Updated on: November 21, 2016

Planning for ICD-10 While Addressing Critical Industry Trends: Part 1

By Ken Bradley
Original story posted on: April 27, 2015

In the 1990s, health systems began tackling the game-changing implementation of technology such as hospital information systems (HIS) and the earliest electronic health records (EHRs) to automate administrative and business processes. In the early 2000s, they prepared for HIPAA regulations and developed strategies to reduce medical errors, again with the help of technology systems. Now, in 2015, our industry is addressing a host of new trends and demands. Most of these directly result from healthcare reform and the technology needed to meet its requirements, which is changing nearly every facet of healthcare delivery.  

In this three-part series, we’ll look at three top trends and challenges faced by today’s healthcare leaders: patient collections, value-based reimbursement, and collaborative care. We’ll examine how these trends will be impacted by ICD-10 and vice-versa – and how you can proactively tackle associated challenges in a way that will propel you toward success.

Patient collections would likely be a provider concern even in the absence of healthcare reform; however, the passage of the Patient Protection and Affordable Care Act (PPACA) has certainly made it more challenging. Financial responsibility of patients is rising on all fronts and across all types of insurance plans. In fact, research has shown that 30 percent of a healthcare organization’s revenue now comes from patients versus insurers. According to the 2013 census, 15.5 million Americans have high-deductible health plans. The Kaiser Family Foundation indicates that the average deductible for all employer-sponsored health plans increased 47 percent from 2009 to 2014. The millions of newly insured Americans under the PPACA face high deductibles, too: the average deductible for an individual Bronze plan is nearly $5,200.

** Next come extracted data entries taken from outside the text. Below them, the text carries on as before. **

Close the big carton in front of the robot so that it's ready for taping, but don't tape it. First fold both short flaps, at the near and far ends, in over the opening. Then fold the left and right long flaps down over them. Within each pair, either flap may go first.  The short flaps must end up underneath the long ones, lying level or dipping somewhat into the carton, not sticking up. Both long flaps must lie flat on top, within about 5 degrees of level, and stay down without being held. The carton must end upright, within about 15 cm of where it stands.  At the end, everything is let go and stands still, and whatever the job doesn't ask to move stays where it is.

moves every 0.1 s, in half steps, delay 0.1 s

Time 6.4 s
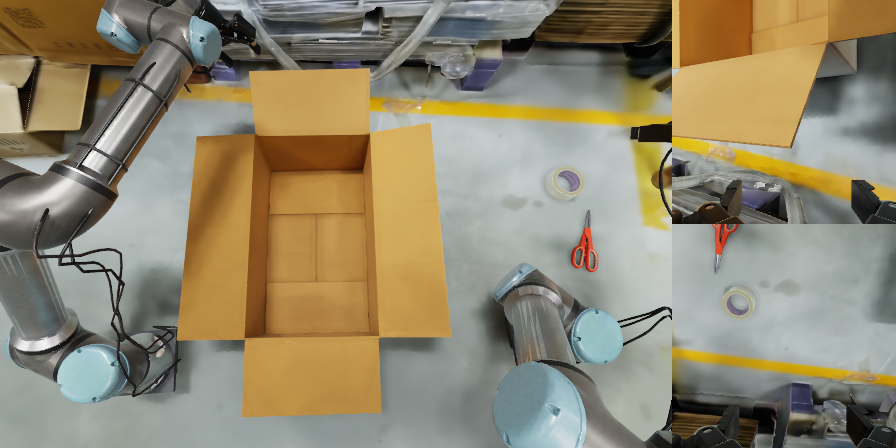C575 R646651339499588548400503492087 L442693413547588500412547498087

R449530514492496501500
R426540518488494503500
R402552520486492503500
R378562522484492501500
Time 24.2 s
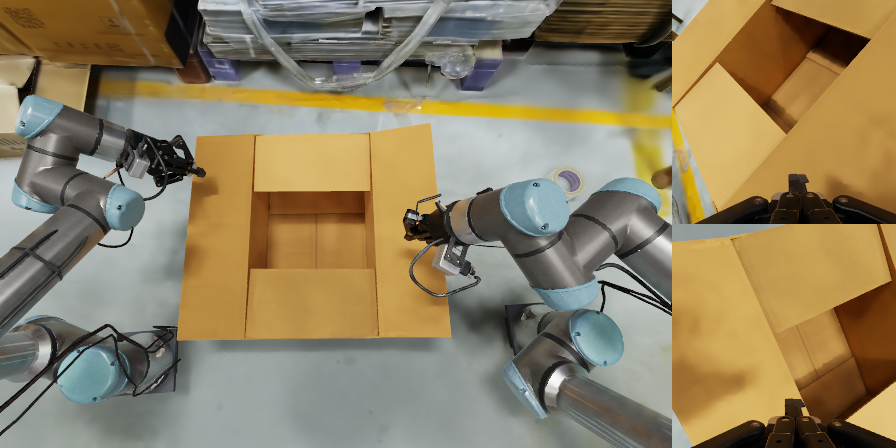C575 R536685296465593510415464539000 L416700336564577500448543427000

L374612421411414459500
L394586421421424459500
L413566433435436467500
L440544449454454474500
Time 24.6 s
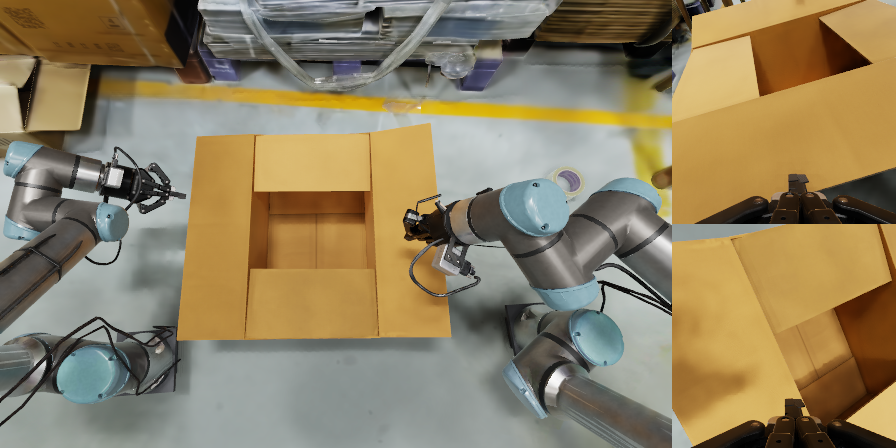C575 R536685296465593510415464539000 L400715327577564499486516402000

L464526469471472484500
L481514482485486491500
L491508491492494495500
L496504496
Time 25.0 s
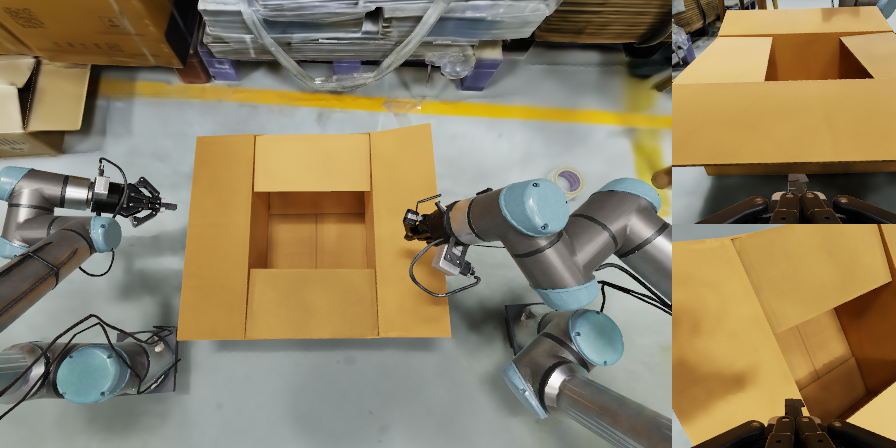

The bottom line: As the cost of healthcare rises, patients are taking on a larger portion of these expenses. Factors such as the economy, individual financial difficulties, and attitudes regarding medical bill payment, or even unfamiliarity with health insurance, can make patient collections especially challenging. With ICD-10 and insurance market changes quickly approaching, optimizing patient payments becomes an even more vital strategic initiative due to two factors:

  • Claims payments may be delayed during the initial ICD-10 transition, which can translate to sluggish cash flow and lost revenue. Based on studies authorized by the Centers for Medicare & Medicaid Services (CMS), rejections and denials may increase by 100 to 200 percent following the ICD-10 transition date. This represents a substantial increase, which is why ensuring and maximizing patient collections can help keep your organization financially healthy during this critical period.
  • Staff must be completely aware of patient benefits coverage, responsibility, and participation in payer networks prior to ICD-10. Collecting from today’s patients requires new, automated, more proactive processes. By better understanding patients’ benefit coverage and leveraging tools to provide estimates for care at the time of service, staff can improve patient collections and ensure accurate payments by payer networks. The time to implement payment changes is now. All staff, especially your front office, will need time to get accustomed to new activities. On the other hand, they’ll probably be able to stop engaging in time-consuming activities such as sending statements, fixing payer errors, and posting payments that arrive via mail.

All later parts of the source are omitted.